Here’s my solution. I fit a parabola and a catenary in part to check my work and in part to see how different they are.
Parabola
We’ll start with a parabola as our warmup because it’s easier.
Let w = 41 and h = 39.5. We want a quadratic function y(x) such that y(0) = h and y(±w/2) = 0.
Assume y has the form
y(x) = b – ax²
y(0) = h leads to the conclusion that b = h, and y(±w/2) = 0. leads to
a(w/2) = h
And this leads to the final form.
y = h(1 – (2x/w)²)
Catenary
Our catenary will have the form
y(x) = b – a cosh(x/a)
and again y(0) = h and y(±w/2) = 0. These two requirements lead to the equations
b – a = h
and
b – a cosh(w/2a) = 0.
Then
b = h + a
and
h + a (1 – cosh(w/2a) = 0.
The latter equation cannot be solved in closed form, but it’s easy enough to solve numerically. When I asked Mathematica to compute the root with
FindRoot[39.5 + a - a Cosh[20.5/a] == 0, a]
it failed.

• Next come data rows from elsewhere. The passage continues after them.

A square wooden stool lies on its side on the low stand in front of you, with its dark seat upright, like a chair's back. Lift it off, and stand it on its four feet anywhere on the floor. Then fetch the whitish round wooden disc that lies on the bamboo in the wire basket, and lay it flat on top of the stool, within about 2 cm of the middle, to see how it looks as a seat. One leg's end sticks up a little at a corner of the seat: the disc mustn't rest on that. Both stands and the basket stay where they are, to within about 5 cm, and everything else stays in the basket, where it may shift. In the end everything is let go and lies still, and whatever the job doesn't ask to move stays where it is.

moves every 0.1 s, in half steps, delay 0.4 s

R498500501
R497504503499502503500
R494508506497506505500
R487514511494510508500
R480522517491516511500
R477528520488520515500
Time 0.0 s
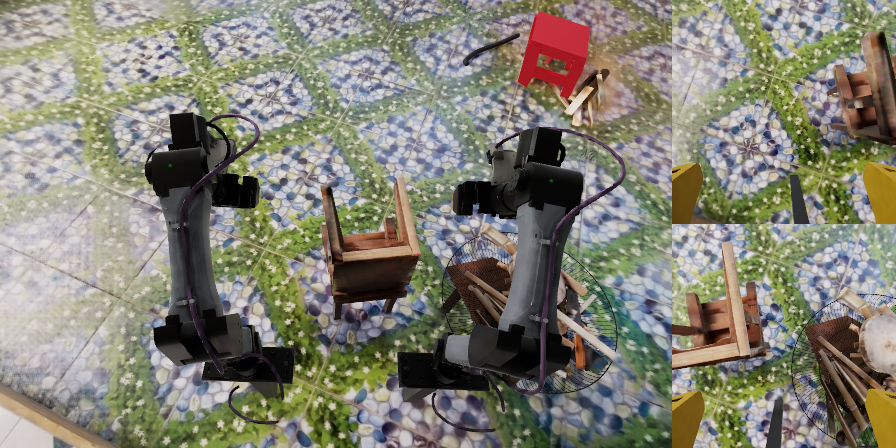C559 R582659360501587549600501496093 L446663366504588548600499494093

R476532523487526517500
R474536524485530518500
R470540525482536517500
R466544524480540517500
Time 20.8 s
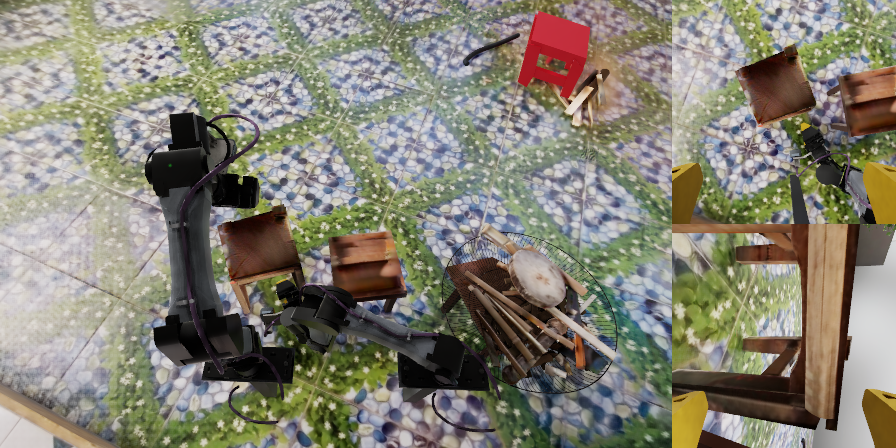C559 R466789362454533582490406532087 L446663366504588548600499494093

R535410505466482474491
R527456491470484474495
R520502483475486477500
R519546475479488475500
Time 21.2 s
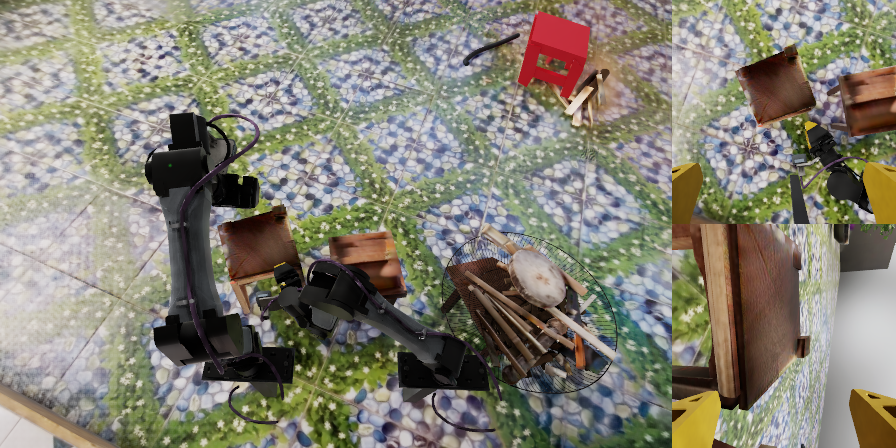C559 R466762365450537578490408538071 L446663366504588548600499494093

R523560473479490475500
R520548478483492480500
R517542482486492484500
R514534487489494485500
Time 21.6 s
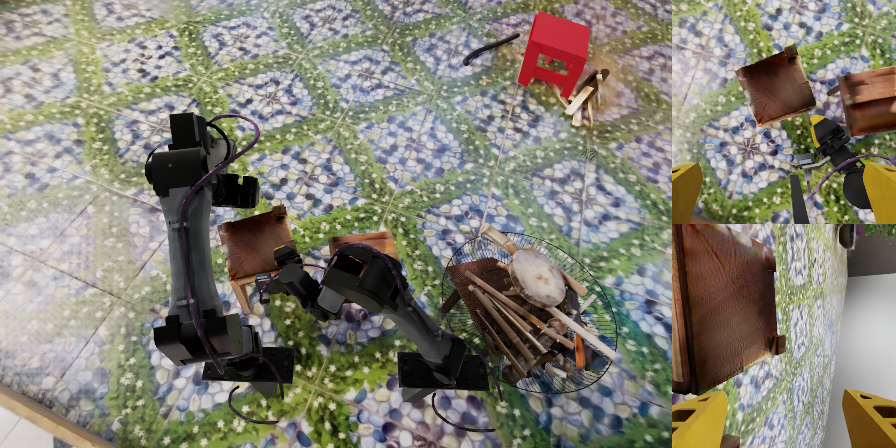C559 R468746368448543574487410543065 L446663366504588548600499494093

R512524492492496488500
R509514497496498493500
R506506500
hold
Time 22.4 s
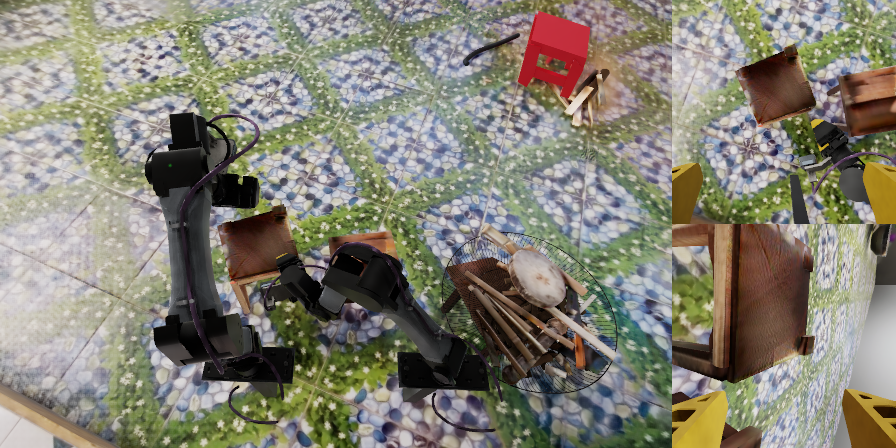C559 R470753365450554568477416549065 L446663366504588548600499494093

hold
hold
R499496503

Then I plotted the function, saw that the root was around 8.5, then gave Mathematica a hint.
FindRoot[39.5 + a - a Cosh[20.5/a] == 0, {a, 8.5}]
Then Mathematica came back with
a = 8.475359432102444.
So the equation of our catenary is
y = h + a(1 – cosh(0.5 x/a))
where h and a are given above.
Plots
Here’s a plot of both curves. The blue curve inside is the parabola, and the gold curve on the outside is the catenary.
Here’s the code that made the plot.
Plot[{h (1 - (2 x/w)^2), h + a - a Cosh[x/a] }, {x, -w/2, w/2}]
Area
And now for the area, the thing I was asked to find. For the parabola
Integrate[h (1 - (2 x/w)^2), {x, -w/2, w/2}]
returns 1079.67. For the catenary,
Integrate[h + a (1 - Cosh[x/a]), {x, -w/2, w/2}]
returns 1166.56.
The number of bricks this will take is roughly the area of the arch divided by the area of a brick, but being more precise is a complicated question that depends on how much mortar you use, and how you use plan to use rectangular bricks to make a curved arch.